Bradley S. Huffman hip at cs.okstate.edu
Thu Aug 21 08:50:27 PDT 2003


Don't use getChildren (which BTW was renamed to getChildElements in the current
cvs).  The list returned by getChildren is both filtered, to show only
Elements, and "live". "live" meaning changes to the list are reflected in the
element's underlying content.  One problem is a element has no way of knowing
how many child elements it has or were they are in the content list with
scanning the underlying content list and counting. So size() in the line

   for (int i = 0; i < element_list.size (); i ++)
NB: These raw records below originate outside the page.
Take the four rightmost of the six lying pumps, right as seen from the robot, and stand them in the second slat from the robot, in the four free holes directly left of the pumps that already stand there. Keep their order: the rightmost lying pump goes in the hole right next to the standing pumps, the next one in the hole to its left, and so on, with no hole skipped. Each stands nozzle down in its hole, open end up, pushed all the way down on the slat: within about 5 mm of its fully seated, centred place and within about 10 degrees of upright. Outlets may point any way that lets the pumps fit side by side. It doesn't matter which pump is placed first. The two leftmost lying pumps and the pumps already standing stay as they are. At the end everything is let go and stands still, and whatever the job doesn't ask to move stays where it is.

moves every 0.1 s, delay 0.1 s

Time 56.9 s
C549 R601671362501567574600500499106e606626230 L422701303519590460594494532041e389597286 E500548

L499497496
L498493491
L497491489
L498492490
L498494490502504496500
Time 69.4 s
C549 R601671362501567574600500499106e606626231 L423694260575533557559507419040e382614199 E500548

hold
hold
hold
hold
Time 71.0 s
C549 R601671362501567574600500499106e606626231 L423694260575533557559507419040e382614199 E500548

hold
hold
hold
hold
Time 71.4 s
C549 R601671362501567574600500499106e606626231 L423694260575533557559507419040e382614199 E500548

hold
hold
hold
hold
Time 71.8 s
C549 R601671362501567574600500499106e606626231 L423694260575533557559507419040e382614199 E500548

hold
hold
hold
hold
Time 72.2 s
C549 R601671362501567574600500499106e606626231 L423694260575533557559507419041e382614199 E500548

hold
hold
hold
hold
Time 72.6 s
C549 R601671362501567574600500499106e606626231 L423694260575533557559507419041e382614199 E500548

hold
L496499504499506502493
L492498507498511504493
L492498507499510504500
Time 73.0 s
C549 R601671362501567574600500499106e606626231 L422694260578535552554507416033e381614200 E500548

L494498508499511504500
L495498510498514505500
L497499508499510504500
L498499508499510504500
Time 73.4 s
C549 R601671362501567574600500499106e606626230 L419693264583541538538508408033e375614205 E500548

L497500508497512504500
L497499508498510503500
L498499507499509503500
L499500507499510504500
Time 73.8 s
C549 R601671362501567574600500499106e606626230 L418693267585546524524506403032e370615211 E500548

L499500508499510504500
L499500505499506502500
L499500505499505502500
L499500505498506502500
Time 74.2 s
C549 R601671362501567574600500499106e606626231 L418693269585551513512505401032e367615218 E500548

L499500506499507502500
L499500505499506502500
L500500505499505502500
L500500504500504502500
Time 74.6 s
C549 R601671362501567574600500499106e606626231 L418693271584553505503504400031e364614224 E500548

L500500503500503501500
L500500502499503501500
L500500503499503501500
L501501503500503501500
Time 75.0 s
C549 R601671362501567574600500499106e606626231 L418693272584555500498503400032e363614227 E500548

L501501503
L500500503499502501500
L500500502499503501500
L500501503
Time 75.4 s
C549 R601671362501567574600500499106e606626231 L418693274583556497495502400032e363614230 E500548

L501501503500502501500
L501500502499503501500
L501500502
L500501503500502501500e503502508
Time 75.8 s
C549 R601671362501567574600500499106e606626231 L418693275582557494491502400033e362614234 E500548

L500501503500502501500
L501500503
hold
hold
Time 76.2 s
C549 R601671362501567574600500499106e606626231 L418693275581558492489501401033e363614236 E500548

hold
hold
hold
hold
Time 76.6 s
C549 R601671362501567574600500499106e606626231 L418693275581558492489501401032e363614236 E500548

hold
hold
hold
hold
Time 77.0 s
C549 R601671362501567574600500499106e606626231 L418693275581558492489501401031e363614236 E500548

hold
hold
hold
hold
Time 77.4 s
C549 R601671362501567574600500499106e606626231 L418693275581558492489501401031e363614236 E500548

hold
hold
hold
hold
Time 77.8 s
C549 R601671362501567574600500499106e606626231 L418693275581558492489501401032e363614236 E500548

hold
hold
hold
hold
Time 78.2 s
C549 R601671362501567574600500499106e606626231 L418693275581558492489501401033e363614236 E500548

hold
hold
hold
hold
causes element_list's actual content list to be scanned on each call, counting
Elements and skipping any Text, Comment, or ProcessingInstruction node.
Similarly element_list.get(i) cann't determine where the i th Element is
without starting from index 0 in the underlying content list and scanning until
it finds the i th Element or runs out of nodes.

Iterators because a certain state must be maintained between a call to 
hasNext() and next() have their own slew of problems. If your interested,
search the archives for ConcurrentModificationException.

A solution to your problem in this case is to use getContent instead of
getChildren since size() is known (not calculated) by the parent element
and get(index) references the actual content list (not a filtered version).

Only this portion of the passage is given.